人爱一样东西,也许会想把它永远绑在身边、小心束之高阁、肆意凌虐践踏、享受玩弄乐趣,亦或是为避免被他人抢夺而将其彻底摧毁。
但爱一个人不是这样的。
人有自由意志,爱一个人,得尊重对方的意志。但显然,如果按照如此这般健全标准,尼木卡和夕绒绒堪称是十分陌生。
但或许没有任何人有任何立场对此多加评判,一如生活于水中的族群无论是语言还是文字中都不存在“干旱”——那都是外族的“舶来语”——人们无法谈论人们无法谈论的东西。
总而言之,或许如今在夕绒绒看来,自己曾经受过的苦简直是获得了以她观念而言有过之而无不及的收获。
权责对等,甚至权大于责。那么如今,她还有什么好抱怨的呢?
虽然遭过棍棒但又确实得了糖果,那权衡之下受也就受着棍棒,糖果也就接着了。
某种意义上倒也算幸运。至少她在棍棒后确实有了糖果,其他人却未必。
“尼木卡临死前还像往常一样同我聊天。她很莫名其妙地提到自己的兄弟姐妹和长辈……她以前很少这样平静地提起他们。
“她说她的长辈之所以生下如此多的孩子,是因为觉得自己的基因太好,不多生几个很浪费。她说那是两个极端自恋的人。
“她还说,希望自己的孩子日后不要像她一样。她说‘腐烂灵魂的被拯救是有时限的’,就像被所罗门王关进瓶子里的魔鬼一样。
“最开始魔鬼说,放它出去的人可以得到一点金币。后来魔鬼说,要给放它的人一座金山。到了最后,魔鬼却说谁放走它,它都会立刻杀了那个人。

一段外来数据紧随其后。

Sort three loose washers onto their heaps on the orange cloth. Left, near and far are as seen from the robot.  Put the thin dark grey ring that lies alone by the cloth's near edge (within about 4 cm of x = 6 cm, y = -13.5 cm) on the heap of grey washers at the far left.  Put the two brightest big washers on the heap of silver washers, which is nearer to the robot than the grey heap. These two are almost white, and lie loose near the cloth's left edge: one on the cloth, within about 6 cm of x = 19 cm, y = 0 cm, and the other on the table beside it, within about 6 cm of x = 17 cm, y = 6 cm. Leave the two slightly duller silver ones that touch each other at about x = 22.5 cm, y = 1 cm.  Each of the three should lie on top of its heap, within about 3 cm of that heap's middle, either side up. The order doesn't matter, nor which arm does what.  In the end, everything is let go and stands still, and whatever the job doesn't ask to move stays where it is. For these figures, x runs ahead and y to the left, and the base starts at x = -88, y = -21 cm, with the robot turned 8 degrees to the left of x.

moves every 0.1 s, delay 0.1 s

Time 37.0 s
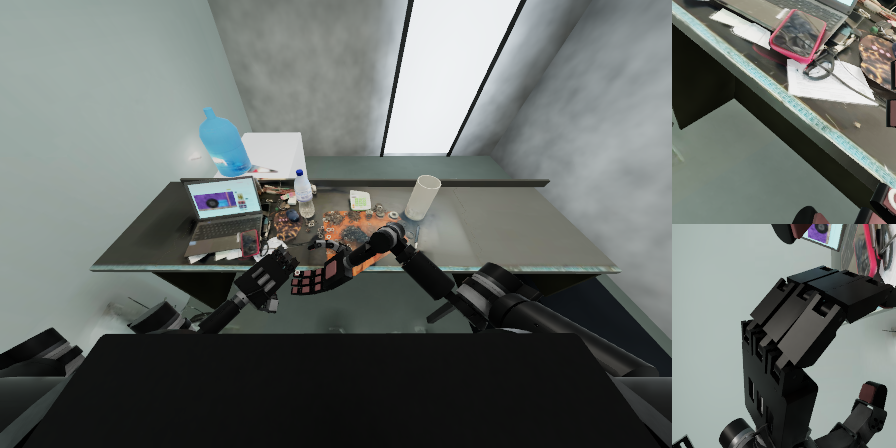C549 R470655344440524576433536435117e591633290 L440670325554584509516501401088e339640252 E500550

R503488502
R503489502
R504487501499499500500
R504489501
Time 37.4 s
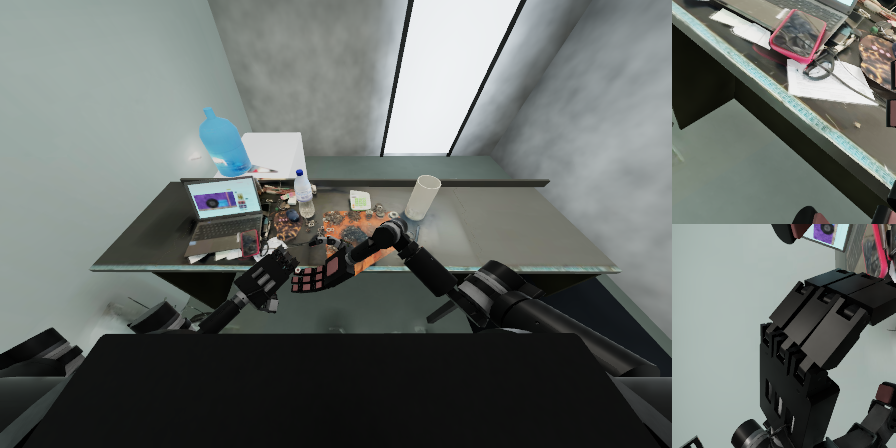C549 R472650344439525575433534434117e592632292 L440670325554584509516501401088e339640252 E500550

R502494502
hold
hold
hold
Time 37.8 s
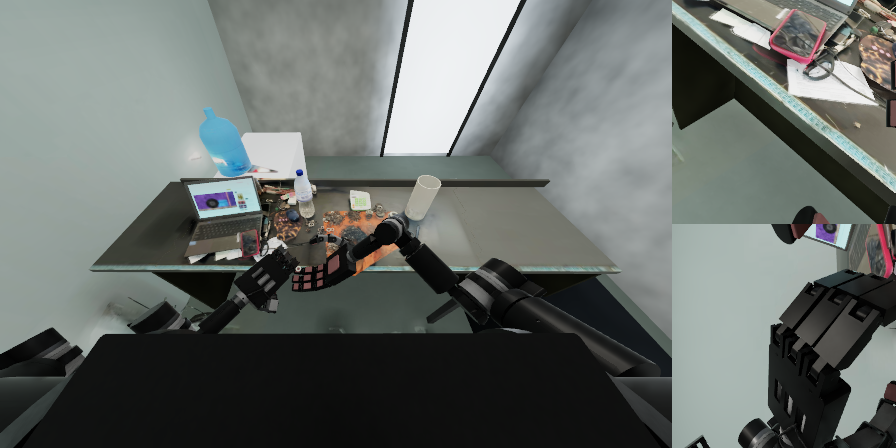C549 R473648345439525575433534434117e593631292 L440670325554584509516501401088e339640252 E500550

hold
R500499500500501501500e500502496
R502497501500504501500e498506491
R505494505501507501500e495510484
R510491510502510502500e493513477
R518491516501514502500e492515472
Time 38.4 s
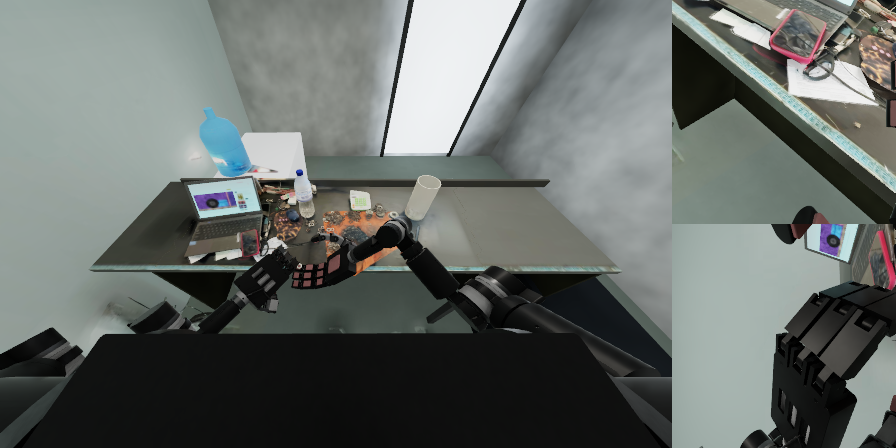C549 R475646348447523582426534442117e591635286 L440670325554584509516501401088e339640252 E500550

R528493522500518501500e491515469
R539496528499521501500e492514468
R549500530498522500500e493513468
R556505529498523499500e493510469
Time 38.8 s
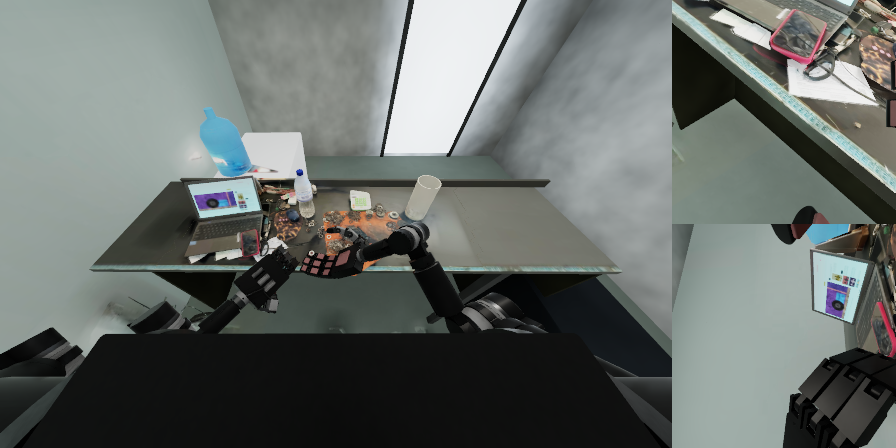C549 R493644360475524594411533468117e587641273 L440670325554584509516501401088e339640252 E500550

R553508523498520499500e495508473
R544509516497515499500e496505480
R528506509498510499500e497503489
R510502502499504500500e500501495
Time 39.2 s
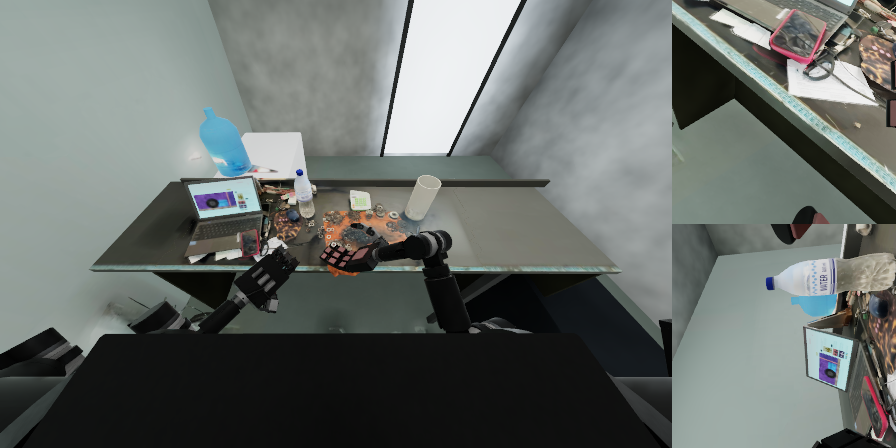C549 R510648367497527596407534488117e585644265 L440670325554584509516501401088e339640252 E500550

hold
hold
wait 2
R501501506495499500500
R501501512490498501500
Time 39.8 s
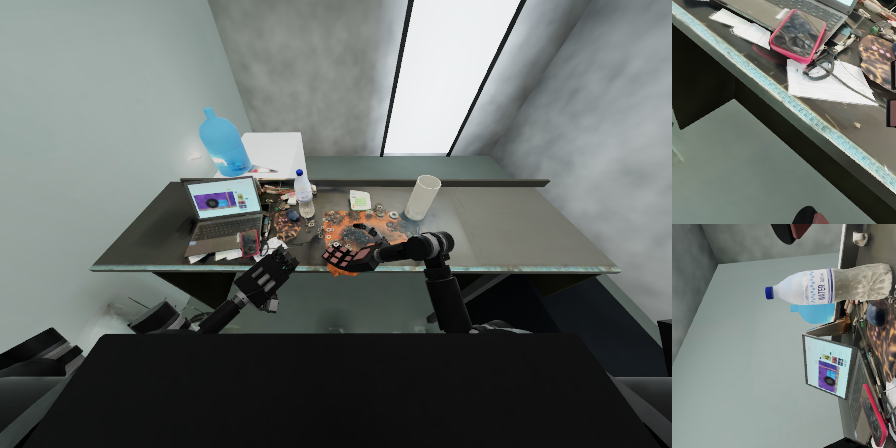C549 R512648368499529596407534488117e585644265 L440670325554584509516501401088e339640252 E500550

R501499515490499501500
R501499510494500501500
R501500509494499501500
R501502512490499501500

“她死之后,我这些天忍不住想,她为什么要对我说这个……当然,她一直都疯疯癫癫的,总是狂乱地到处发癫,说出什么都正常。但是,但是……有没有可能,有没有可能……”
夕绒绒没有再说下去。她喝干了一杯大酱色的饮料,又去拿了一杯沙茶色的。
非常微妙的,余挽辰能够理解尼木卡那话中的意思。
他也曾是那个故事中的魔鬼,也曾怀着某种“盼望”甚至“祈祷”,渴求获救或解脱。